Within a year after this transaction Parkhurst returned to the neighborhood of the defendant, without any means, and took up his abode in the old cabin on his donation, saying, with much emphasis, that he had come to stay there. Thenceforth he had led an aimless, doless life, living mainly on raw vegetables, going dirty and ragged, and often sleeping in the fence corners, saying that the devils would not let him sleep in the cabin, until August 18, 1866, when, on the petition of sundry of the neighbors, he was brought before the county judge of Polk county and duly committed to the insane asylum, under the act of September 27, 1862, (Or. Laws, 620), as an indigent, insane person, where he remained until his death, on November 30, 1879, leaving the plaintiffs, his brothers and sisters, or their children, his sole heirs.

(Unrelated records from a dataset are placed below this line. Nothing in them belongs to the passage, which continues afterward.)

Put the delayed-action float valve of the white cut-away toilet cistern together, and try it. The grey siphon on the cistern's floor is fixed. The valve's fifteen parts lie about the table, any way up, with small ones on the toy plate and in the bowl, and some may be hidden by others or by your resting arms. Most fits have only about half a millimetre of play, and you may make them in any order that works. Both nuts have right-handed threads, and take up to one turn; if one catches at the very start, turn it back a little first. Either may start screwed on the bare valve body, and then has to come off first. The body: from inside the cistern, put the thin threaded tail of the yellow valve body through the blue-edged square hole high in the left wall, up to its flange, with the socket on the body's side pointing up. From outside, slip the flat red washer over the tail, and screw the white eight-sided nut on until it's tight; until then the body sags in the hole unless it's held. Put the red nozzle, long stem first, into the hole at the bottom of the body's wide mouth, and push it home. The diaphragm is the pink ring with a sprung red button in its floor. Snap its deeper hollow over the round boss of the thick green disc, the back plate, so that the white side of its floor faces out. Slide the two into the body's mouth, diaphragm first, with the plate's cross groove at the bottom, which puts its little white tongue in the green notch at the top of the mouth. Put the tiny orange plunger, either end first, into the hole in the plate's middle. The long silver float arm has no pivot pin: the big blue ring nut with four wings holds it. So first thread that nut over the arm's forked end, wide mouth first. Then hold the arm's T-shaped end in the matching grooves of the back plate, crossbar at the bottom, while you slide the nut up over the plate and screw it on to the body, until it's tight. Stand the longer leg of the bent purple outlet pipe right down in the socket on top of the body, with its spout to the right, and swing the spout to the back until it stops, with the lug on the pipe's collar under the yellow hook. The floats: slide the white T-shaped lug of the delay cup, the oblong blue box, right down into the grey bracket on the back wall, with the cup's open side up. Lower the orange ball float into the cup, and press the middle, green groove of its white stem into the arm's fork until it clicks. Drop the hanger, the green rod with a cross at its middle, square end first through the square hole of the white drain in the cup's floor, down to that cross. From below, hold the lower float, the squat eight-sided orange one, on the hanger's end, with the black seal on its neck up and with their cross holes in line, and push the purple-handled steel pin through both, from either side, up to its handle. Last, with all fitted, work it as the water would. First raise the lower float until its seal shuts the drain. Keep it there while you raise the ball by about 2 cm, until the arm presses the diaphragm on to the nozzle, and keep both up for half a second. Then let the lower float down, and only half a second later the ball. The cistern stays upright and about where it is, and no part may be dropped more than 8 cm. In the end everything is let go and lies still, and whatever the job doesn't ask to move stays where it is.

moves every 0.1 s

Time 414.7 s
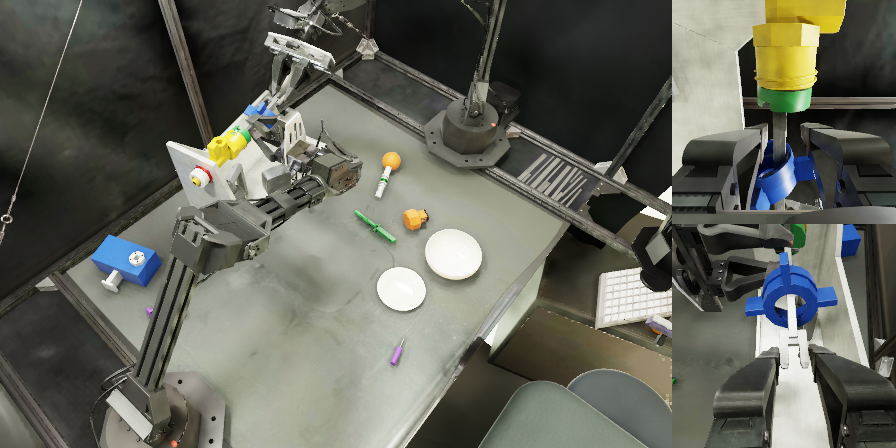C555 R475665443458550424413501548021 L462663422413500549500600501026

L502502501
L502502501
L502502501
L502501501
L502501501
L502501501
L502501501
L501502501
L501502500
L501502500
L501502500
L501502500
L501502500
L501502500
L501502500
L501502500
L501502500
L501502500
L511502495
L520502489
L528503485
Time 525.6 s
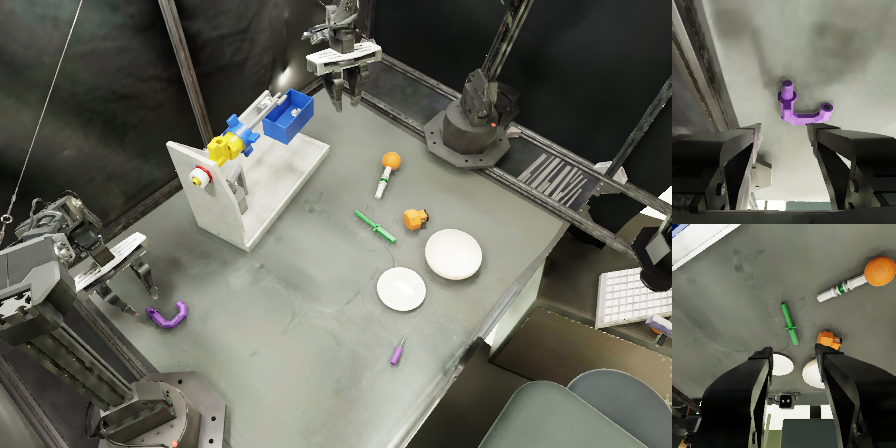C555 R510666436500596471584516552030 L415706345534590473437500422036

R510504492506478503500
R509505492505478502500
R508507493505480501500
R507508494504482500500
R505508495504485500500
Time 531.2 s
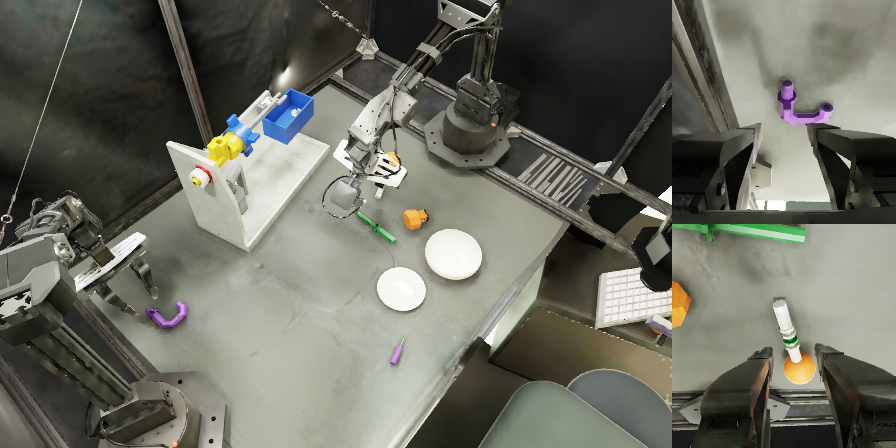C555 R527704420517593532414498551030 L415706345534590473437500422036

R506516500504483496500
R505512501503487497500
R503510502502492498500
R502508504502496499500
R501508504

When first committed to the asylum, Parkhurst was classed among the "doubtful" patients, but after two years he was placed among the "incurables," where he remained until his death. To the last he was impressed with the idea that some persons in Polk county wanted to kill him; and he also fancied some one was trying to chloroform him.

The evidence as to the value of the donation is very contradictory. But I am satisfied, that at the date of the conveyance to the defendant, it was not worth less than five dollars an acre, and probably more. Mr. B. F. McClench, a disinterested and competent witness, who has lived within four miles of the land since 1852, swears that in 1864 it was worth from six to eight dollars an acre, and from twelve to fifteen dollars at the commencement of this suit.

But the sale by the defendant Hosford of two-thirds of the land to the defendant Schindler in 1881, for eight dollars and fifty cents an acre, is a material circumstance upon this question of value. It has been suggested in the argument, that Hosford made this sale for less than the land was really worth under the apprehension that the heirs were about to claim it. But there is no direct proof to that effect and nothing in the circumstances gives any countenance to the suggestion. The grantor appears to be a shrewd man, in good circumstances, and no immediate want of money. Neither did the sale exonerate him from liability in the premises, as his deed to Schindler contained a covenant of general warranty, for any breach of which he is well able to respond in damages.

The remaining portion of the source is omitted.